En 2001, sous la pression directe du régime de Téhéran (comme il l’a reconnu à l’émission Today en février 2006), Jack Straw, alors ministre de l’Intérieur, a mis l’OMPI sur la liste britannique des organisations terroristes proscrites. En 2002, le Foreign Office a persuadé l’UE d’ajouter l’OMPI à sa propre liste d’organisations proscrites, à côté d’ Al-Qaïda, du Hamas et d’autres de cet acabit.

En décembre dernier, le Tribunal de Premier Instance de la CEJ a jugé que c’était illégal, parce que l’on n’avait jamais donné à l’OMPI une preuve de son soutien au terrorisme. Mais en janvier, dans une infraction sans précédent de la loi européenne, le Conseil européen s’est accordé avec la Grande-Bretagne pour que le jugement de la CEJ soit ignoré (une décision personnellement défendue par Tony Blair dans une lettre que j’ai vue, datée du 19 mars).

Dans un hochement de tête cynique à la CEJ, le Conseil, en mars, a envoyé à l’OMPI seize documents censé justifier ses actions. Cela s’est avéré être un "dossier douteux " d’auto dérision, comprenant un vieil article de dix ans de Time Magazine et des articles tirés de sites Web non identifiés, qui ne contiennent pas une parcelle de preuve comme quoi l’OMPI se serait engagé dans le terrorisme. En fait, le dossier a violé une autre loi de l’UE, car il est légalement tenu de contenir une preuve actuelle, alors qu’aucun de ses documents ne mentionne d’événements postérieurs à 2001.

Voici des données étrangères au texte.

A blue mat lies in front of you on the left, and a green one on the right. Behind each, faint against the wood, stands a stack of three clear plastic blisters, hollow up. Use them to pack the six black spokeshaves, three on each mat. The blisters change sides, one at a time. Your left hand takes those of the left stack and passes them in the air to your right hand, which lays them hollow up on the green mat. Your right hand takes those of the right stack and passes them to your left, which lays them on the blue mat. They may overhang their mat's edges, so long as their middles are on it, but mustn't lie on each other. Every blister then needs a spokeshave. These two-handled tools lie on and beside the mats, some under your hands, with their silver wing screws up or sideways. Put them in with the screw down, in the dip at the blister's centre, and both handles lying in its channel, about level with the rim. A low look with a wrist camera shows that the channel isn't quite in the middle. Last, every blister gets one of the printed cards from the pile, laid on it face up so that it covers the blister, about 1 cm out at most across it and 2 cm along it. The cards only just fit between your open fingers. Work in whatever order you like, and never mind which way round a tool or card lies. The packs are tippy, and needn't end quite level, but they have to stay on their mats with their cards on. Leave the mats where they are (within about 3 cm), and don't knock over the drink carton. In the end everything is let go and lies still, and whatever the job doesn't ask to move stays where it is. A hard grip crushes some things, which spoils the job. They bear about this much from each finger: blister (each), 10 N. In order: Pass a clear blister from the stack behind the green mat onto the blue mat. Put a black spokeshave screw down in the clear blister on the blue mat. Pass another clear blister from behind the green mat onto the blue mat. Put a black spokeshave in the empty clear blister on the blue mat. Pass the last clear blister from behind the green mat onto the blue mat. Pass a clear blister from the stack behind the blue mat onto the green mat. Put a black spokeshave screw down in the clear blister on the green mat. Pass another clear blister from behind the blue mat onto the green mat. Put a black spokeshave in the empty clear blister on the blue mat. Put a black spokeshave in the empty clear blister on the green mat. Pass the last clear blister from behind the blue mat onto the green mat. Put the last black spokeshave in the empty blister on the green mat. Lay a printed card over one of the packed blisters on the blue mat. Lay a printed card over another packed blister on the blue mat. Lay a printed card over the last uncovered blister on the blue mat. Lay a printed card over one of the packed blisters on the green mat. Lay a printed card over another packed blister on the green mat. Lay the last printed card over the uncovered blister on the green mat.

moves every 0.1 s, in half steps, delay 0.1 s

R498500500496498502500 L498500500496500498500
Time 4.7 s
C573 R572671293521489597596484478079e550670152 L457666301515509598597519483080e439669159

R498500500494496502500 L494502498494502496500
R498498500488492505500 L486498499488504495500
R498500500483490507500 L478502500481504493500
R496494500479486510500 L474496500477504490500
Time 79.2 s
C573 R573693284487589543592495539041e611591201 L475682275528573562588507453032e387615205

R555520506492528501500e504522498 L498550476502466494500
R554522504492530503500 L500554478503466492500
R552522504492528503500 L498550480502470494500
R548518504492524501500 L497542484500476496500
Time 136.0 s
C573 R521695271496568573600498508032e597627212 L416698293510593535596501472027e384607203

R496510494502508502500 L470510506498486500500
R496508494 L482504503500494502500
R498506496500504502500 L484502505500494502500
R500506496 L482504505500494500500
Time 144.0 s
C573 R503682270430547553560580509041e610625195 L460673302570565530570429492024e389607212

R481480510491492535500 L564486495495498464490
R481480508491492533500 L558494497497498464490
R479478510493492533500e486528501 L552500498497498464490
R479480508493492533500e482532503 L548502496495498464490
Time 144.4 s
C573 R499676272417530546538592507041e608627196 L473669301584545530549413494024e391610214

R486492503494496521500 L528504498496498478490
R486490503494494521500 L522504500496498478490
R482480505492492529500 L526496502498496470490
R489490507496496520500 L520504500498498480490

On peut mesurer la force de l’affaire de l’OMPI dans le soutien qu’il a gagné auprès de centaines de politiciens à travers l’UE, qui appellent à un retournement de la décision du Conseil. On y dénombre plus de 200 eurodéputés et députés nationaux de divers parlements et 405 membres de plusieurs partis des deux Chambres de notre propre parlement. Trente-cinq d’entre eux, y compris un ancien ministre de l’Intérieur, Lord Waddington, ont appelé la justice à siéger dans un mois pour que l’OMPI soit rayée de la liste britannique des organisations terroristes proscrites.

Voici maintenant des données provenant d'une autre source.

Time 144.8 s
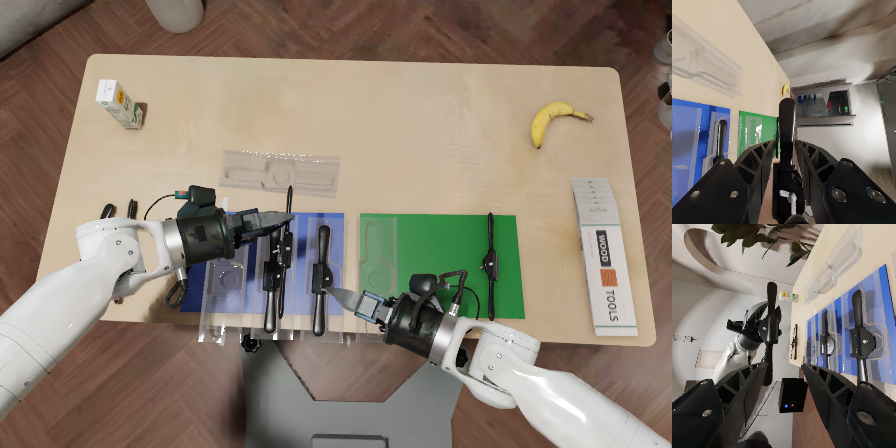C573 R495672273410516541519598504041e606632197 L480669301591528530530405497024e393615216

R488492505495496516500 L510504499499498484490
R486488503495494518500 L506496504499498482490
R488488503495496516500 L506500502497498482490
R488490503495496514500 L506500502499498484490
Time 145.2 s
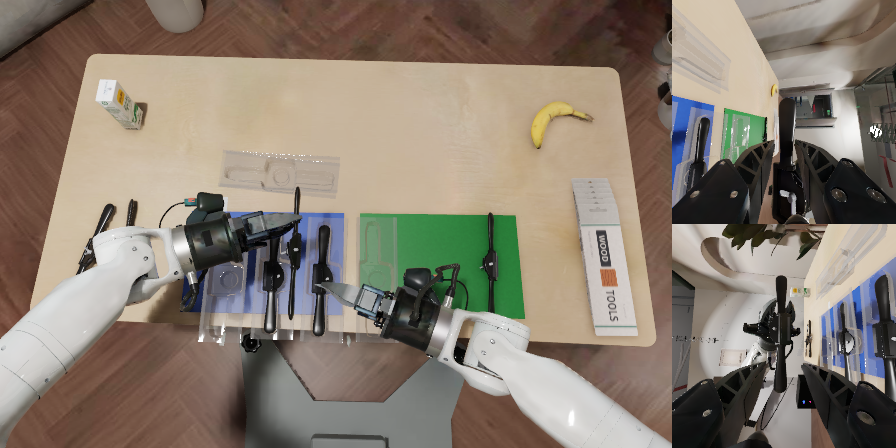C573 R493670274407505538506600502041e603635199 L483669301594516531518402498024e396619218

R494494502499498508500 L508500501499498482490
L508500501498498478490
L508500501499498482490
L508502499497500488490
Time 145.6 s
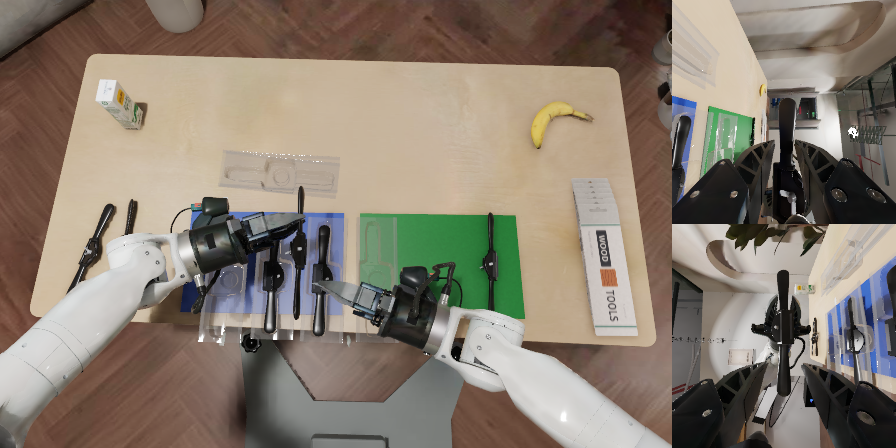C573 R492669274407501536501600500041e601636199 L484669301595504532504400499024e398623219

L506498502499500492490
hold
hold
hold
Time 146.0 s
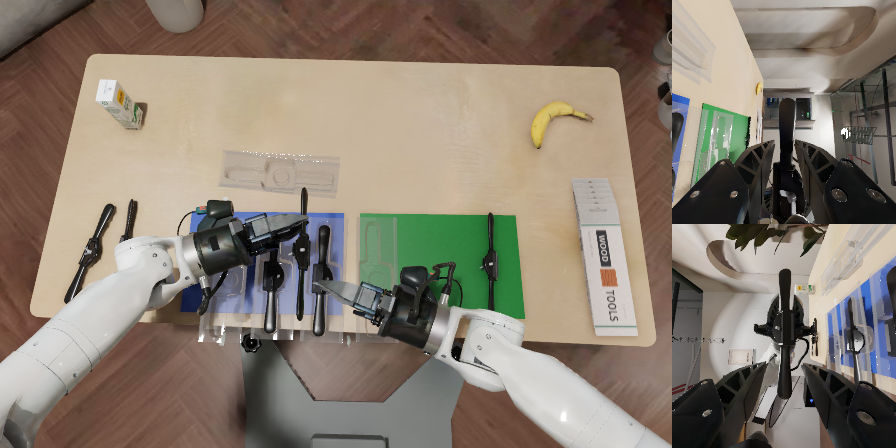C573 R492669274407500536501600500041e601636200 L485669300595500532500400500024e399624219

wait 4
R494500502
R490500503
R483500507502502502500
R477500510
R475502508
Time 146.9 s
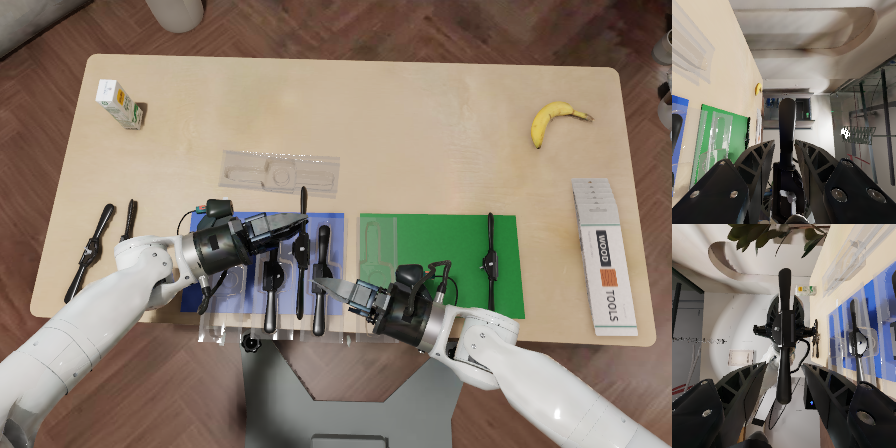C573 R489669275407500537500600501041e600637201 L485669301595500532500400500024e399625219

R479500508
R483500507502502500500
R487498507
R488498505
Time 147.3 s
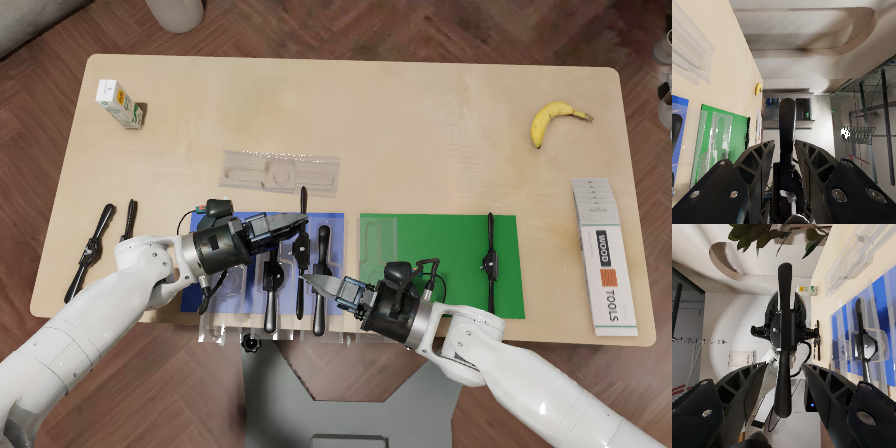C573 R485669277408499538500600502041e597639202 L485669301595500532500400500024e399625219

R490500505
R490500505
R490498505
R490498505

Ce qui rend cette histoire véritablement scandaleuse, cependant, c’est que notre gouvernement a mené cette tentative de complaisance avec un régime jouant un rôle central dans le terrorisme qui s’étend partout au Moyen-Orient. Une caricature de Garland dans le Daily Telegraph de vendredi montrait l’Iran comme un crabe, entourant l’Etat d’Israël de ses deux pinces étiquetées "Hezbollah" et "Hamas". Les pinces pourraient également être étiquetées "Irak" et "Afghanistan", puisqu’il est maintenant clair que Téhéran est la source de beaucoup de troubles et de la plupart des armes qui réduisent aussi ces pays au chaos.

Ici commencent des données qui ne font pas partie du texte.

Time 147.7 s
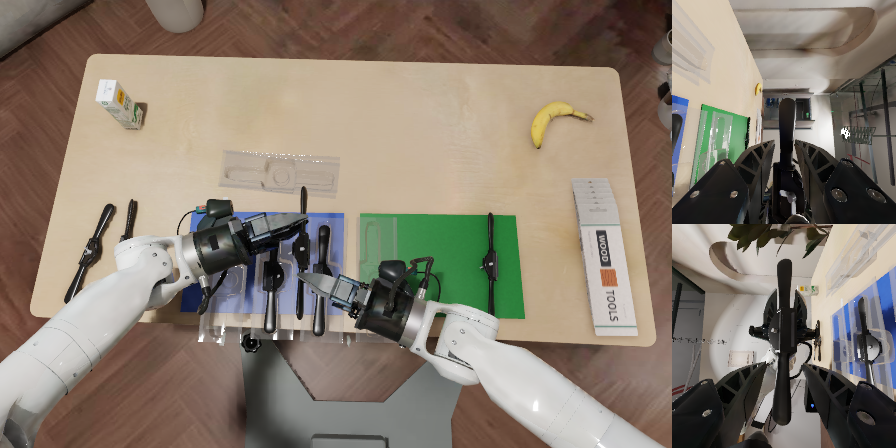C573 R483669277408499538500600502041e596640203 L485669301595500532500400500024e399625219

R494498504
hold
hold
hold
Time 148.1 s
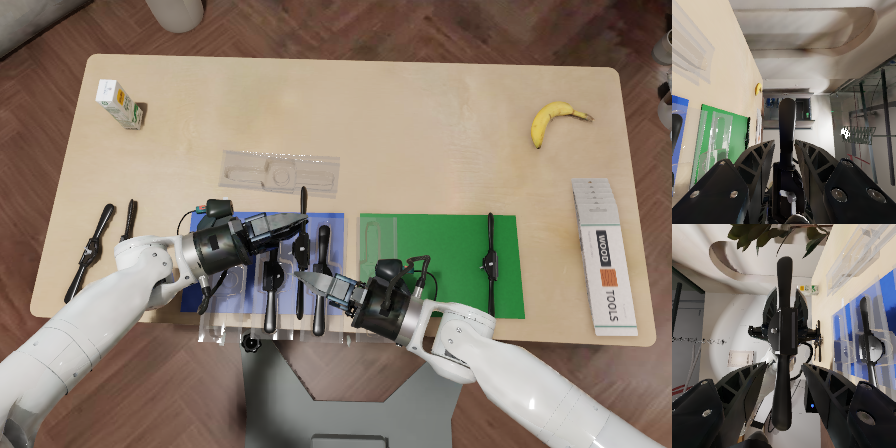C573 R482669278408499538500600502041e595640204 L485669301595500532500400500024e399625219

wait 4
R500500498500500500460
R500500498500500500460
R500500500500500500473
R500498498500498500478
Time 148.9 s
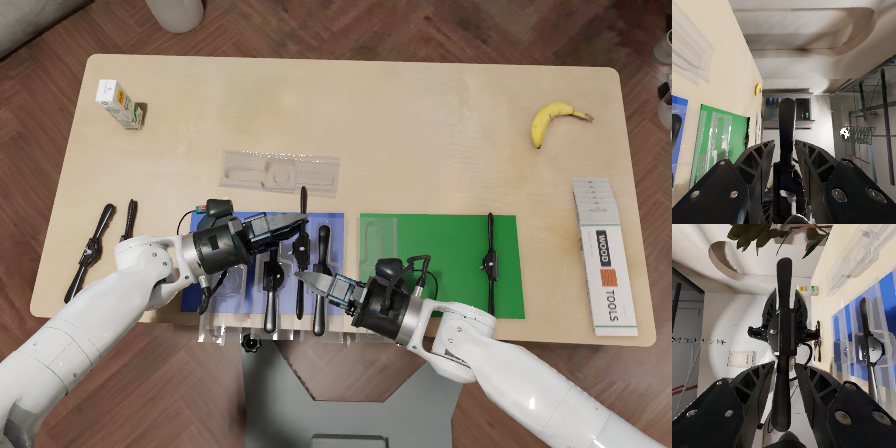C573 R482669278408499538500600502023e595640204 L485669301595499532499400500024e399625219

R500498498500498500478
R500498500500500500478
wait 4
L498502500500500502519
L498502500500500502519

Comme les partisans Occidentaux de l’OMPI le soulignent, le seul espoir de paix dans la région c’est que le gouvernement terroriste en Iran soit remplacé par un régime dédié à la démocratie et à la paix; et cela ne peut se faire de manière réaliste que par le CNRI et l’OMPI. Au lieu de travailler avec ceux qui devraient être nos alliés, nous faisons tout ce que nous pouvons pour les supprimer, sur l’ordre de ces voyous fanatiques dont les armes sont quotidiennement utilisées pour tuer nos propres troupes. Dans tout le "legs" de M. Blair, il est difficile de penser à une politique plus bizarre ou plus honteuse.